It is sewn into signatures, like the finest quality hardcover
books, not glued. The binding opens flat for easy reference, and
will not crack or split. This matters greatly because the book
is more than merely the fascinating story of one of history's
most shameful episodes. It is first and foremost a reference book.
You will not put it away on the shelf when you are done with it.

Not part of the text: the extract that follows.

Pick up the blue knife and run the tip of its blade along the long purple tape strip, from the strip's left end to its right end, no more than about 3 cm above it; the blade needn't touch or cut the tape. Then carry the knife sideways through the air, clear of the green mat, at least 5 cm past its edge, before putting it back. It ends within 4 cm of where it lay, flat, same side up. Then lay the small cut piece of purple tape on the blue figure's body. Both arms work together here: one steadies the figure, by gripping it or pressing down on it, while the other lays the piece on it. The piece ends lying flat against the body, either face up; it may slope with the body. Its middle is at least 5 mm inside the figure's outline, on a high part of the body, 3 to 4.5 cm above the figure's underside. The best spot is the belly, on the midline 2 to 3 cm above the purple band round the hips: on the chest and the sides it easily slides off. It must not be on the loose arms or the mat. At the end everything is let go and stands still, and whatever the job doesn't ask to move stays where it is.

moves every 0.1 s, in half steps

In all likelihood, you will never be done with it. I, personally,
expect to be looking stuff up in it for the rest of my life. If
it were bound like a normal paperback, I'd have broken its spine
already. It's that kind of book. It contains literally just about
everything you'll ever need to know about the WO(S)D and pointers
to everything else."
"This book's breadth, scope, and depth
is nothing short of awesome. Any competent historian does his
homework, but Dan Russell has done ours too. How he possibly could
have accumulated and cross-referenced such a motherload of pertinent
data, and still found time to live his life, is nothing short
of amazing. I eat, sleep, and breath secret history. Trust me,
it's extremely time consuming. My books reach literally to the
ceiling. My filing cabinets are so packed to overflowing with
clippings that I've had to add an entire closet full of cardboard
boxes. I am not easily impressed or often surprised. Yet Drug
War had me flabbergasted. I could scarcely read for ten minutes
in a row without learning something new. This guy has read everything,
and I do mean everything, even remotely related to the subject.
Even Mae Brussell would have been impressed."
"The man is totally amazing. His
book is an absolute must for anyone who wants to understand how
deeply the WO(S)D has come to influence world culture and political
economics, and why. Buy it. Read it. Refer to it. Recommend it
to others. It's a must. But don't take my word for it. Visit Dan's
Web site and read some excerpts from the book." Nessie,
San
Francisco Bay Guardian, 4/16/01
"What do the slave
laws of the Roman Empire, the Inquisition of the Middle Ages,
the extermination of Native American culture, and the modern War
on Drugs have in common? Surprisingly enough, these castastrophic
events - which destroyed the lives of so many millions of people
- emanate from a quest for control over spiritual reality, much
of which depends on severing connections to sacramental plants.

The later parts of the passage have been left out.